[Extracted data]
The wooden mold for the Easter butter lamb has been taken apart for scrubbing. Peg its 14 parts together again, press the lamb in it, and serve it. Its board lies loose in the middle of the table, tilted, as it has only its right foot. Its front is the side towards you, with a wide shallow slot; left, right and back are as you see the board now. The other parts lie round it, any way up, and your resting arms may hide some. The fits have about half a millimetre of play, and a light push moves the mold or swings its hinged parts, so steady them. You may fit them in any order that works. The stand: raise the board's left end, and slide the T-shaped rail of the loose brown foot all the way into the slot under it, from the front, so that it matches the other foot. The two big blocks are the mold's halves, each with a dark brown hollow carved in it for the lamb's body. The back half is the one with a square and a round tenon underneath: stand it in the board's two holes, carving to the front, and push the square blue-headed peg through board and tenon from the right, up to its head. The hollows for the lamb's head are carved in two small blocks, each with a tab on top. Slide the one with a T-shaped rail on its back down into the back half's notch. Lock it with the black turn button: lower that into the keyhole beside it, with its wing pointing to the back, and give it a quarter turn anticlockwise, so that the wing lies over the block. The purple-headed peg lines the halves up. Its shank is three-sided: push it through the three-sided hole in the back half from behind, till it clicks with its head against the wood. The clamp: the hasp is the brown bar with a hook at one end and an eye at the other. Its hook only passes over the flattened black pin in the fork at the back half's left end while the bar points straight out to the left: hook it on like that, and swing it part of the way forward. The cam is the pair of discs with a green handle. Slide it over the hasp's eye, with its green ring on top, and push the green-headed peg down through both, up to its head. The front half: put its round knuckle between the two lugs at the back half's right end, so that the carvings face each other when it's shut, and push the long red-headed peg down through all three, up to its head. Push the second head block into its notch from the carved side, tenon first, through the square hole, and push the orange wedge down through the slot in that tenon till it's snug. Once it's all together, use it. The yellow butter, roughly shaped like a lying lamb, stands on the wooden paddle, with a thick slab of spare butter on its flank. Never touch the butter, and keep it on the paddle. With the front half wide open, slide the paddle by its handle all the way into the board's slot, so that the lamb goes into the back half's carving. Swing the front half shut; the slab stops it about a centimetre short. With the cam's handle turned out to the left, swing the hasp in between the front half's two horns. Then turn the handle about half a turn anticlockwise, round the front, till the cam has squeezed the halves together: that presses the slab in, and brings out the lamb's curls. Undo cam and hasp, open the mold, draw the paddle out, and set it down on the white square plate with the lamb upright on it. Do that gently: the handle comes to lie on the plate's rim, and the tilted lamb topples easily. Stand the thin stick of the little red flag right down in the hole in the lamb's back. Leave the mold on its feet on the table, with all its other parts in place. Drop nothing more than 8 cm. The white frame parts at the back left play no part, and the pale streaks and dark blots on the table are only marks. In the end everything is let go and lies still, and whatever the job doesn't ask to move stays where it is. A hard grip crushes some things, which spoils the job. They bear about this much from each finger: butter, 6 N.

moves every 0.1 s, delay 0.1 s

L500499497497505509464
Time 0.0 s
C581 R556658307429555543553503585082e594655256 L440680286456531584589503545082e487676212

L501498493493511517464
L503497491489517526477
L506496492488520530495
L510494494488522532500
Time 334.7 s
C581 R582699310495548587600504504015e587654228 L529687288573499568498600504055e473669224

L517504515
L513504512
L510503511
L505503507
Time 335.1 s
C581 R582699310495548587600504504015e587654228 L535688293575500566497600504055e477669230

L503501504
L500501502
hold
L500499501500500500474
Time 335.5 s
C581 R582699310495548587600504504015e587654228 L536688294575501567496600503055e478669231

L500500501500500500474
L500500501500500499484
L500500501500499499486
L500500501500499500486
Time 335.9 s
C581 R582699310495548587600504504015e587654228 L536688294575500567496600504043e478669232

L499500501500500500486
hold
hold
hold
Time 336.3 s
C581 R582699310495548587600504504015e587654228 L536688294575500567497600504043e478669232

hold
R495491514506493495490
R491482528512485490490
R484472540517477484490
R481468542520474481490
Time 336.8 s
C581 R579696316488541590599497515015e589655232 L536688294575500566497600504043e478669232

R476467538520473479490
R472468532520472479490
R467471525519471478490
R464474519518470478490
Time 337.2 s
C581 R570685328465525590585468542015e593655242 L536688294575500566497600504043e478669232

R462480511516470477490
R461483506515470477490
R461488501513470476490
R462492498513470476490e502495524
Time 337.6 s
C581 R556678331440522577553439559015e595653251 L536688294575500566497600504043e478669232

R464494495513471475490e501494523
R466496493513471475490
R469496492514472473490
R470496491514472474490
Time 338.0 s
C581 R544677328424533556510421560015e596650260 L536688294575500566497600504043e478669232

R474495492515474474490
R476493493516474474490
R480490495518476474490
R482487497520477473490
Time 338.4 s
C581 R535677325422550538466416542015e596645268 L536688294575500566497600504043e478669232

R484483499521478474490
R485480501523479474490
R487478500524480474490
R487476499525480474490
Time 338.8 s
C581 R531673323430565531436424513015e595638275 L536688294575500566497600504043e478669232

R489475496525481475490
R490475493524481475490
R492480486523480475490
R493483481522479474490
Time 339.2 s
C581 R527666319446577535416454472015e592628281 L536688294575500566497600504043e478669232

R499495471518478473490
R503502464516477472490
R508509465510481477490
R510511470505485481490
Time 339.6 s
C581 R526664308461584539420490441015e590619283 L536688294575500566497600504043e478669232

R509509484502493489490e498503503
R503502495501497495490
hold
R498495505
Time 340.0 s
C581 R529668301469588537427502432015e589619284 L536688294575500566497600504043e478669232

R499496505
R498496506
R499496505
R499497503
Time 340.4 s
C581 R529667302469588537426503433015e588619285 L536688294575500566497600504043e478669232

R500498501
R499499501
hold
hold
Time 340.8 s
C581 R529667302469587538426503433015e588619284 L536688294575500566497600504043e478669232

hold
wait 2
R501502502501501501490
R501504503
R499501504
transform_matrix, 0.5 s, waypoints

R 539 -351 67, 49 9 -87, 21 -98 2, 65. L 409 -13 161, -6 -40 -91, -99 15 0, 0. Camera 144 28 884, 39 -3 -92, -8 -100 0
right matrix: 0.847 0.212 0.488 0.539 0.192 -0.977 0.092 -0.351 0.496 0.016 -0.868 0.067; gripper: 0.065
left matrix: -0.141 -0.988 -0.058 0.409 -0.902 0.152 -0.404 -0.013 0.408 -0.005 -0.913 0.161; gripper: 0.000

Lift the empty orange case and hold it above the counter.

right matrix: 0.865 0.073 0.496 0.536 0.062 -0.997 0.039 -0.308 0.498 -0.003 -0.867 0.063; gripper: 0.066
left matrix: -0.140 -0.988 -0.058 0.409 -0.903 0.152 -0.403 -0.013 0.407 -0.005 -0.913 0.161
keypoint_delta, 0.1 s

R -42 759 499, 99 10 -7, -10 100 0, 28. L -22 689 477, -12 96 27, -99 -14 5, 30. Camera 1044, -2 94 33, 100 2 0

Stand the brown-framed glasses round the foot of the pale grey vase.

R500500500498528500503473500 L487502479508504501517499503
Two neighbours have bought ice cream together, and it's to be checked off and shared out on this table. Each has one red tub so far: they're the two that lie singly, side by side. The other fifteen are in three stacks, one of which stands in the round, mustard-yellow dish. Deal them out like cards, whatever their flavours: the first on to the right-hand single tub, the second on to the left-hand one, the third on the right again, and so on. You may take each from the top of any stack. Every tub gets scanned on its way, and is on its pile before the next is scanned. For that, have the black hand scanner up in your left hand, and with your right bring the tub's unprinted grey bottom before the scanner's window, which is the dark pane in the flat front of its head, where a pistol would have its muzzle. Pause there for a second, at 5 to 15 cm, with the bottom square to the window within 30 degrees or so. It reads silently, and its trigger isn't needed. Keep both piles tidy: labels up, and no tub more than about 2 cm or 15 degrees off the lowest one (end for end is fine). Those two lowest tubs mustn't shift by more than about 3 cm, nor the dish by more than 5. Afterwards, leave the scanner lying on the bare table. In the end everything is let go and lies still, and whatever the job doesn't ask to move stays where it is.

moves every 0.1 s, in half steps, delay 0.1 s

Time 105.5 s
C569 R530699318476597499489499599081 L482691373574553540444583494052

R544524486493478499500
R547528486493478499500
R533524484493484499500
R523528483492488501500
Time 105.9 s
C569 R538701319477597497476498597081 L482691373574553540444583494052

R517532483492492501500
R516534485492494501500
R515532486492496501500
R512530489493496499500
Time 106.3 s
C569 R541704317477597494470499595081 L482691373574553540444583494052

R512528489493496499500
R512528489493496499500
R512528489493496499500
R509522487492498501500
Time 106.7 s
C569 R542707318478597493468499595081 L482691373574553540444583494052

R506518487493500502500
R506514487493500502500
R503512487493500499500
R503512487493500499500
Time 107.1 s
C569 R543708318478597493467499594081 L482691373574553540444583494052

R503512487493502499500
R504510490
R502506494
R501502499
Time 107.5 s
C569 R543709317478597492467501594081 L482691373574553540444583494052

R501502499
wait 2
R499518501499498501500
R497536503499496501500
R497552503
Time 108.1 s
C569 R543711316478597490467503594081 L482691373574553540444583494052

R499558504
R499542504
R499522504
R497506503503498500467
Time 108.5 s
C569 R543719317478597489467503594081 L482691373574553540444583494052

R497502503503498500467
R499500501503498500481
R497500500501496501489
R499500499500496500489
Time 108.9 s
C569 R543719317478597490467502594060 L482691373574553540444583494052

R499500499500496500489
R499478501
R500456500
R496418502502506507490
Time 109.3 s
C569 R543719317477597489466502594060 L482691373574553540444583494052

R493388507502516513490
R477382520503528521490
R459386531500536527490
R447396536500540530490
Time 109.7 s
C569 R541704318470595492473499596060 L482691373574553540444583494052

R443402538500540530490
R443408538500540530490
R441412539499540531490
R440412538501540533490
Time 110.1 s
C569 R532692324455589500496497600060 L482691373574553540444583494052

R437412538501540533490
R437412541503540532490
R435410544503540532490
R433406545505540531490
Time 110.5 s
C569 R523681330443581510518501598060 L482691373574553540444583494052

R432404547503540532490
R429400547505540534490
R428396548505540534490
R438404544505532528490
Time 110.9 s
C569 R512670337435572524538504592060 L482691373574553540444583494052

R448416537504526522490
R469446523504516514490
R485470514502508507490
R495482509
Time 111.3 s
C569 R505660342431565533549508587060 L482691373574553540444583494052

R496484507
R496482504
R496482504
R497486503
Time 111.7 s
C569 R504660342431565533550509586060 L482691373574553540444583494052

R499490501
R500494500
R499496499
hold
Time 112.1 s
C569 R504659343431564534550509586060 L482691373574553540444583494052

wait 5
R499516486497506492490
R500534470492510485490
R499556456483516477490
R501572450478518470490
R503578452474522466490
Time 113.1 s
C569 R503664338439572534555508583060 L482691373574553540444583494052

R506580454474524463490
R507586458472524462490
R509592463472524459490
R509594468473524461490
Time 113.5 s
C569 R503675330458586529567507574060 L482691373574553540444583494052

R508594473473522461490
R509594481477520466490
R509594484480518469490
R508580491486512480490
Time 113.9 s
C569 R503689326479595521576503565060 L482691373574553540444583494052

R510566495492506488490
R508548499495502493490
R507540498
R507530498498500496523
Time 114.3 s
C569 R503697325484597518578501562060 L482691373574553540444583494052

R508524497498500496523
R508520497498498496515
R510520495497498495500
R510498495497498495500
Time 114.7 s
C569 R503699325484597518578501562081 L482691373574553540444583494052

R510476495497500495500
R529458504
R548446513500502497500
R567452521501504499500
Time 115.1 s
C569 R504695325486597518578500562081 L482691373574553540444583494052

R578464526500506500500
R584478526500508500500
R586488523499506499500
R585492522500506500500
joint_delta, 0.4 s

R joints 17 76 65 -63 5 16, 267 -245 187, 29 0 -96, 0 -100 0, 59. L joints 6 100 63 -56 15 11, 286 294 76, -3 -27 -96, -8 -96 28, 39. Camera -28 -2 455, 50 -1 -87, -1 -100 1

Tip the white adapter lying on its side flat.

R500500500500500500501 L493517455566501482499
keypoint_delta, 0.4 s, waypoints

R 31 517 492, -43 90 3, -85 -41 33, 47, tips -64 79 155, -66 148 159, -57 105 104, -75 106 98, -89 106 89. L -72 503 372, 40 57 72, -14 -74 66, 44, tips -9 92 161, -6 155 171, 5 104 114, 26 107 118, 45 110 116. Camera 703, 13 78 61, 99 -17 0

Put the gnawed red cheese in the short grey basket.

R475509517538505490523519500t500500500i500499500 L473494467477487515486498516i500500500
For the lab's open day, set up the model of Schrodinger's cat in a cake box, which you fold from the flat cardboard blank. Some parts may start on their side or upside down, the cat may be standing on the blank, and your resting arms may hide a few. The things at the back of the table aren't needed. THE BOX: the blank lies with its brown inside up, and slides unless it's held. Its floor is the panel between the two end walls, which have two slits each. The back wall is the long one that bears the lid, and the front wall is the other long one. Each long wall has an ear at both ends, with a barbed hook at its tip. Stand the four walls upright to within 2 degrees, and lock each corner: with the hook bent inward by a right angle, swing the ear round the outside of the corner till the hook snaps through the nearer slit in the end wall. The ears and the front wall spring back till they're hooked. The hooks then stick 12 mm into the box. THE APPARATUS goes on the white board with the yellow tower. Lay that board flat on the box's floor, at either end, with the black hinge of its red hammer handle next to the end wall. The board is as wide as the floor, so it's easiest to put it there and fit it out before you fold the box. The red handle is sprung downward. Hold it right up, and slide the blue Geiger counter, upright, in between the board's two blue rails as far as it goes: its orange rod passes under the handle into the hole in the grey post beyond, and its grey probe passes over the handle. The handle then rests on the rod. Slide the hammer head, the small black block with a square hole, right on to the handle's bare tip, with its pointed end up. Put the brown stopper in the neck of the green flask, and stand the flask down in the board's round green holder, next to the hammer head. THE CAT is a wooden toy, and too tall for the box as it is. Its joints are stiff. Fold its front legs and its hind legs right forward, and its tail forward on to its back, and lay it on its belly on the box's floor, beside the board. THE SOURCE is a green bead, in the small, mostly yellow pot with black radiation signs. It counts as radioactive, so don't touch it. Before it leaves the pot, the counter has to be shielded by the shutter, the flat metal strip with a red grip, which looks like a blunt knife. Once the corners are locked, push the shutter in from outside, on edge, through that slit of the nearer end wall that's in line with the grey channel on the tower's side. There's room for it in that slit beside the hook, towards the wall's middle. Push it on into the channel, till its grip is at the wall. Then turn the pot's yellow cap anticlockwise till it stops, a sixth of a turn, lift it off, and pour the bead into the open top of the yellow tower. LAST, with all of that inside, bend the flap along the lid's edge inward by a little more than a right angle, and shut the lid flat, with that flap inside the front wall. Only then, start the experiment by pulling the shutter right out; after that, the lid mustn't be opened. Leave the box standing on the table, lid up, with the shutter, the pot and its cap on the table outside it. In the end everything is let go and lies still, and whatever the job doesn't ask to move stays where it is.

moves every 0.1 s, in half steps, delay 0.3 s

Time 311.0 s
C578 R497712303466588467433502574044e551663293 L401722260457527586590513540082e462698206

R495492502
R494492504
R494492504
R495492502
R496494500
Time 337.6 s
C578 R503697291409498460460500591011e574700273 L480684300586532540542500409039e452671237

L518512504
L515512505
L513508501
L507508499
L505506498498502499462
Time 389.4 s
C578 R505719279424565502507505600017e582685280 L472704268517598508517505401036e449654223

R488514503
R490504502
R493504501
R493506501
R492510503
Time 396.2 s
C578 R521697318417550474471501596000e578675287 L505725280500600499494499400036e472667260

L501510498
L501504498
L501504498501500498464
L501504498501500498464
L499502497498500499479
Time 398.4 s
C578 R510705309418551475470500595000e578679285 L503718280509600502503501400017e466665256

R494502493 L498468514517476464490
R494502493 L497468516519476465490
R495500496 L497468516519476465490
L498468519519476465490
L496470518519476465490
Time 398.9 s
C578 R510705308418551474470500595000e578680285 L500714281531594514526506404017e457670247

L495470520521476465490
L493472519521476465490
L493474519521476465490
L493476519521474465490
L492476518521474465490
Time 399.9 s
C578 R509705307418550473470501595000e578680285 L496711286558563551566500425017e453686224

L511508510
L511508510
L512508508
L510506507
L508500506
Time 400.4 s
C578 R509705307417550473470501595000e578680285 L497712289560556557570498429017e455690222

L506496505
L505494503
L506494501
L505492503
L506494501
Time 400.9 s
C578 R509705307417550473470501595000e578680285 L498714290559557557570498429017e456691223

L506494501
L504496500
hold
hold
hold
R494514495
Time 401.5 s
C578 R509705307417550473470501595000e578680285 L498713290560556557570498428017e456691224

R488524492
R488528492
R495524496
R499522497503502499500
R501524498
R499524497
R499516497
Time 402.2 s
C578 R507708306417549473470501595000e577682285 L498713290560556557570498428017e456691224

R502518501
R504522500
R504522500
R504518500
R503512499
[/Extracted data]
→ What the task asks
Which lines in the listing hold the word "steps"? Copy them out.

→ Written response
moves every 0.1 s, in half steps, delay 0.1 s
moves every 0.1 s, in half steps, delay 0.3 s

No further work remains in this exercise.